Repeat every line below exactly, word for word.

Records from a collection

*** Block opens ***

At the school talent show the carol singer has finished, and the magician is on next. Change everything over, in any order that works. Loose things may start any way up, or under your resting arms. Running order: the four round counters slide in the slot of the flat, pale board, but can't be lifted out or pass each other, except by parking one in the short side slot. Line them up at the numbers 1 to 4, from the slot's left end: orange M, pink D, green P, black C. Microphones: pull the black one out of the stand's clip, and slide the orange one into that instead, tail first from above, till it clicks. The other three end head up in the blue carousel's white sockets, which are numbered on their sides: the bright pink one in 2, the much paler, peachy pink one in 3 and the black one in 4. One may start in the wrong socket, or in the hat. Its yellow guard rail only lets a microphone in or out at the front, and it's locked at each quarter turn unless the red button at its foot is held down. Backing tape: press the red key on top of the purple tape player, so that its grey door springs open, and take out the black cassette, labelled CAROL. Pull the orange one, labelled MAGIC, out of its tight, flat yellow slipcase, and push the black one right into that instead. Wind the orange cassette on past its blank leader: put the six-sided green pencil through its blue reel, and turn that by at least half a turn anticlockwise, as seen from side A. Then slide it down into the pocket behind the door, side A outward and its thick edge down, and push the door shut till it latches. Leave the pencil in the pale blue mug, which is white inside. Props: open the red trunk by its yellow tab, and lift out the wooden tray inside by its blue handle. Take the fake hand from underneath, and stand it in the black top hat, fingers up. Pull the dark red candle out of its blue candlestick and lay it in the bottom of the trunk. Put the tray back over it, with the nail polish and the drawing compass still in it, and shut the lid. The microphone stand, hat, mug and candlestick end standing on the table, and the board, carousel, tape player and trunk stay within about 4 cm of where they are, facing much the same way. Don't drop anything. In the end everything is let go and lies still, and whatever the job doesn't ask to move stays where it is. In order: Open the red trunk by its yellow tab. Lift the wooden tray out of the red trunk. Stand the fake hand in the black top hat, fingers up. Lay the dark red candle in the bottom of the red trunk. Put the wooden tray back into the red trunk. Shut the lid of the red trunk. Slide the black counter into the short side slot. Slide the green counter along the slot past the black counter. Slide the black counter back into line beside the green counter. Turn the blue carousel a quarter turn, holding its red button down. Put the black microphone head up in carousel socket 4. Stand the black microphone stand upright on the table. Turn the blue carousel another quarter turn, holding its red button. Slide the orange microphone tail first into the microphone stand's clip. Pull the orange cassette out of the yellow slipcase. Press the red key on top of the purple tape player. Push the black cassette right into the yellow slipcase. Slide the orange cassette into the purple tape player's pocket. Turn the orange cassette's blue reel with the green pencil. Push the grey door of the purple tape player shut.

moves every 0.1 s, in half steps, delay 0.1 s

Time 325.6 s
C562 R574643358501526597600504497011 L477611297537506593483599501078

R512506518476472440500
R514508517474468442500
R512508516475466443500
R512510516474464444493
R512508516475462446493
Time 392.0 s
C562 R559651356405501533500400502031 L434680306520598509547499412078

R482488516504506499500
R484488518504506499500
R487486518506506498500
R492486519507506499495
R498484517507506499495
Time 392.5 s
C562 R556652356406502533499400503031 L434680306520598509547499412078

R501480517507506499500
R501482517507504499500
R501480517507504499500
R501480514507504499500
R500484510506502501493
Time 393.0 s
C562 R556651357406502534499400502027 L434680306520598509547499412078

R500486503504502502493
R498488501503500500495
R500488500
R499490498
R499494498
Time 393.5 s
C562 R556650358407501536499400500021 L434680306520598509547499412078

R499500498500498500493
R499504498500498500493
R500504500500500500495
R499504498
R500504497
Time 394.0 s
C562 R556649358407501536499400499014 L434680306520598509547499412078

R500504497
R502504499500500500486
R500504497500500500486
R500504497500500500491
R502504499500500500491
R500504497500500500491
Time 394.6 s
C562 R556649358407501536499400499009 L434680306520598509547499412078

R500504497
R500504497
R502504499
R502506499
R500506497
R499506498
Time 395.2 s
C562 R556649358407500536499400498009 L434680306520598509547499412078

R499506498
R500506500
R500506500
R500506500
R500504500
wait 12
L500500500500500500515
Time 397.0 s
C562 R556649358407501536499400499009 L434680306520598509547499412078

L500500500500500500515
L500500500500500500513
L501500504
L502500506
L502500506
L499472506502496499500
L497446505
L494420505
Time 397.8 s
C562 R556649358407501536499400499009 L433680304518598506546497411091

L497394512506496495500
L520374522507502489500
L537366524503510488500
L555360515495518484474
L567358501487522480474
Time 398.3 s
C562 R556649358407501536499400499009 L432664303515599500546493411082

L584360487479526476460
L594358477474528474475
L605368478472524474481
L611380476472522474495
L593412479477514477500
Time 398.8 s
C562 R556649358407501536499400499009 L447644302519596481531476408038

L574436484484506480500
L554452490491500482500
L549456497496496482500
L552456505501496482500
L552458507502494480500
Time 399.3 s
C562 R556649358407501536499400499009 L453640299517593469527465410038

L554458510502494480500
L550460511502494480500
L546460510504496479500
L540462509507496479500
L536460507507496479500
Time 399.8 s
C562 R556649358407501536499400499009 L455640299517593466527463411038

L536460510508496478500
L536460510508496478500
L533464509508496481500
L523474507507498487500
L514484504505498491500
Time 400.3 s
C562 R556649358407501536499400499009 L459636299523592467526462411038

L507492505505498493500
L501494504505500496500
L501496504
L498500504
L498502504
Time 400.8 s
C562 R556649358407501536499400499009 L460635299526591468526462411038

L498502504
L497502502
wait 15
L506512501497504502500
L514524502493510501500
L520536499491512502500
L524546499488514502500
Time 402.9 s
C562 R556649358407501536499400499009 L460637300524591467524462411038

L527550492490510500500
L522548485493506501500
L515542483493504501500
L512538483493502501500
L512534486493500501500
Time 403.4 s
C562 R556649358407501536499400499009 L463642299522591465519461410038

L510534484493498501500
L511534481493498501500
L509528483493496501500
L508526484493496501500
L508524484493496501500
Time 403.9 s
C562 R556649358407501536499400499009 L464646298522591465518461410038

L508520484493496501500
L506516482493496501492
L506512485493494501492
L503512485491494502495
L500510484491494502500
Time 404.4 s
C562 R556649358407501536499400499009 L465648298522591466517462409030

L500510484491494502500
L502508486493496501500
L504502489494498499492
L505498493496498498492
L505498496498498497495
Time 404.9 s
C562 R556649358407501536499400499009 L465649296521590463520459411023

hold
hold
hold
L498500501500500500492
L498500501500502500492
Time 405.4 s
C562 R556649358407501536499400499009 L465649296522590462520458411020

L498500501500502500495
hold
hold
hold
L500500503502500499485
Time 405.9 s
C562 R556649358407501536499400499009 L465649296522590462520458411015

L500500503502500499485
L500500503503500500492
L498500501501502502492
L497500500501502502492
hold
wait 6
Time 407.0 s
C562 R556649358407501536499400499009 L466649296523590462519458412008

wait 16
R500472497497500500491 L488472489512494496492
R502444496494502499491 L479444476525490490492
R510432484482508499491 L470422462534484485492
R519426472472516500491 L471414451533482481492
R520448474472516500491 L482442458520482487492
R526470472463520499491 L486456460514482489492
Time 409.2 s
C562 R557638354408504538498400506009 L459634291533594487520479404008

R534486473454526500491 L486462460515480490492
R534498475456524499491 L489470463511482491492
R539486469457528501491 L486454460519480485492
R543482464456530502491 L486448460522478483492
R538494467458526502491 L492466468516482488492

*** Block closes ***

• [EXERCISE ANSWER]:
At the school talent show the carol singer has finished, and the magician is on next. Change everything over, in any order that works. Loose things may start any way up, or under your resting arms. Running order: the four round counters slide in the slot of the flat, pale board, but can't be lifted out or pass each other, except by parking one in the short side slot. Line them up at the numbers 1 to 4, from the slot's left end: orange M, pink D, green P, black C. Microphones: pull the black one out of the stand's clip, and slide the orange one into that instead, tail first from above, till it clicks. The other three end head up in the blue carousel's white sockets, which are numbered on their sides: the bright pink one in 2, the much paler, peachy pink one in 3 and the black one in 4. One may start in the wrong socket, or in the hat. Its yellow guard rail only lets a microphone in or out at the front, and it's locked at each quarter turn unless the red button at its foot is held down. Backing tape: press the red key on top of the purple tape player, so that its grey door springs open, and take out the black cassette, labelled CAROL. Pull the orange one, labelled MAGIC, out of its tight, flat yellow slipcase, and push the black one right into that instead. Wind the orange cassette on past its blank leader: put the six-sided green pencil through its blue reel, and turn that by at least half a turn anticlockwise, as seen from side A. Then slide it down into the pocket behind the door, side A outward and its thick edge down, and push the door shut till it latches. Leave the pencil in the pale blue mug, which is white inside. Props: open the red trunk by its yellow tab, and lift out the wooden tray inside by its blue handle. Take the fake hand from underneath, and stand it in the black top hat, fingers up. Pull the dark red candle out of its blue candlestick and lay it in the bottom of the trunk. Put the tray back over it, with the nail polish and the drawing compass still in it, and shut the lid. The microphone stand, hat, mug and candlestick end standing on the table, and the board, carousel, tape player and trunk stay within about 4 cm of where they are, facing much the same way. Don't drop anything. In the end everything is let go and lies still, and whatever the job doesn't ask to move stays where it is. In order: Open the red trunk by its yellow tab. Lift the wooden tray out of the red trunk. Stand the fake hand in the black top hat, fingers up. Lay the dark red candle in the bottom of the red trunk. Put the wooden tray back into the red trunk. Shut the lid of the red trunk. Slide the black counter into the short side slot. Slide the green counter along the slot past the black counter. Slide the black counter back into line beside the green counter. Turn the blue carousel a quarter turn, holding its red button down. Put the black microphone head up in carousel socket 4. Stand the black microphone stand upright on the table. Turn the blue carousel another quarter turn, holding its red button. Slide the orange microphone tail first into the microphone stand's clip. Pull the orange cassette out of the yellow slipcase. Press the red key on top of the purple tape player. Push the black cassette right into the yellow slipcase. Slide the orange cassette into the purple tape player's pocket. Turn the orange cassette's blue reel with the green pencil. Push the grey door of the purple tape player shut.

moves every 0.1 s, in half steps, delay 0.1 s

Time 325.6 s
C562 R574643358501526597600504497011 L477611297537506593483599501078

R512506518476472440500
R514508517474468442500
R512508516475466443500
R512510516474464444493
R512508516475462446493
Time 392.0 s
C562 R559651356405501533500400502031 L434680306520598509547499412078

R482488516504506499500
R484488518504506499500
R487486518506506498500
R492486519507506499495
R498484517507506499495
Time 392.5 s
C562 R556652356406502533499400503031 L434680306520598509547499412078

R501480517507506499500
R501482517507504499500
R501480517507504499500
R501480514507504499500
R500484510506502501493
Time 393.0 s
C562 R556651357406502534499400502027 L434680306520598509547499412078

R500486503504502502493
R498488501503500500495
R500488500
R499490498
R499494498
Time 393.5 s
C562 R556650358407501536499400500021 L434680306520598509547499412078

R499500498500498500493
R499504498500498500493
R500504500500500500495
R499504498
R500504497
Time 394.0 s
C562 R556649358407501536499400499014 L434680306520598509547499412078

R500504497
R502504499500500500486
R500504497500500500486
R500504497500500500491
R502504499500500500491
R500504497500500500491
Time 394.6 s
C562 R556649358407501536499400499009 L434680306520598509547499412078

R500504497
R500504497
R502504499
R502506499
R500506497
R499506498
Time 395.2 s
C562 R556649358407500536499400498009 L434680306520598509547499412078

R499506498
R500506500
R500506500
R500506500
R500504500
wait 12
L500500500500500500515
Time 397.0 s
C562 R556649358407501536499400499009 L434680306520598509547499412078

L500500500500500500515
L500500500500500500513
L501500504
L502500506
L502500506
L499472506502496499500
L497446505
L494420505
Time 397.8 s
C562 R556649358407501536499400499009 L433680304518598506546497411091

L497394512506496495500
L520374522507502489500
L537366524503510488500
L555360515495518484474
L567358501487522480474
Time 398.3 s
C562 R556649358407501536499400499009 L432664303515599500546493411082

L584360487479526476460
L594358477474528474475
L605368478472524474481
L611380476472522474495
L593412479477514477500
Time 398.8 s
C562 R556649358407501536499400499009 L447644302519596481531476408038

L574436484484506480500
L554452490491500482500
L549456497496496482500
L552456505501496482500
L552458507502494480500
Time 399.3 s
C562 R556649358407501536499400499009 L453640299517593469527465410038

L554458510502494480500
L550460511502494480500
L546460510504496479500
L540462509507496479500
L536460507507496479500
Time 399.8 s
C562 R556649358407501536499400499009 L455640299517593466527463411038

L536460510508496478500
L536460510508496478500
L533464509508496481500
L523474507507498487500
L514484504505498491500
Time 400.3 s
C562 R556649358407501536499400499009 L459636299523592467526462411038

L507492505505498493500
L501494504505500496500
L501496504
L498500504
L498502504
Time 400.8 s
C562 R556649358407501536499400499009 L460635299526591468526462411038

L498502504
L497502502
wait 15
L506512501497504502500
L514524502493510501500
L520536499491512502500
L524546499488514502500
Time 402.9 s
C562 R556649358407501536499400499009 L460637300524591467524462411038

L527550492490510500500
L522548485493506501500
L515542483493504501500
L512538483493502501500
L512534486493500501500
Time 403.4 s
C562 R556649358407501536499400499009 L463642299522591465519461410038

L510534484493498501500
L511534481493498501500
L509528483493496501500
L508526484493496501500
L508524484493496501500
Time 403.9 s
C562 R556649358407501536499400499009 L464646298522591465518461410038

L508520484493496501500
L506516482493496501492
L506512485493494501492
L503512485491494502495
L500510484491494502500
Time 404.4 s
C562 R556649358407501536499400499009 L465648298522591466517462409030

L500510484491494502500
L502508486493496501500
L504502489494498499492
L505498493496498498492
L505498496498498497495
Time 404.9 s
C562 R556649358407501536499400499009 L465649296521590463520459411023

hold
hold
hold
L498500501500500500492
L498500501500502500492
Time 405.4 s
C562 R556649358407501536499400499009 L465649296522590462520458411020

L498500501500502500495
hold
hold
hold
L500500503502500499485
Time 405.9 s
C562 R556649358407501536499400499009 L465649296522590462520458411015

L500500503502500499485
L500500503503500500492
L498500501501502502492
L497500500501502502492
hold
wait 6
Time 407.0 s
C562 R556649358407501536499400499009 L466649296523590462519458412008

wait 16
R500472497497500500491 L488472489512494496492
R502444496494502499491 L479444476525490490492
R510432484482508499491 L470422462534484485492
R519426472472516500491 L471414451533482481492
R520448474472516500491 L482442458520482487492
R526470472463520499491 L486456460514482489492
Time 409.2 s
C562 R557638354408504538498400506009 L459634291533594487520479404008

R534486473454526500491 L486462460515480490492
R534498475456524499491 L489470463511482491492
R539486469457528501491 L486454460519480485492
R543482464456530502491 L486448460522478483492
R538494467458526502491 L492466468516482488492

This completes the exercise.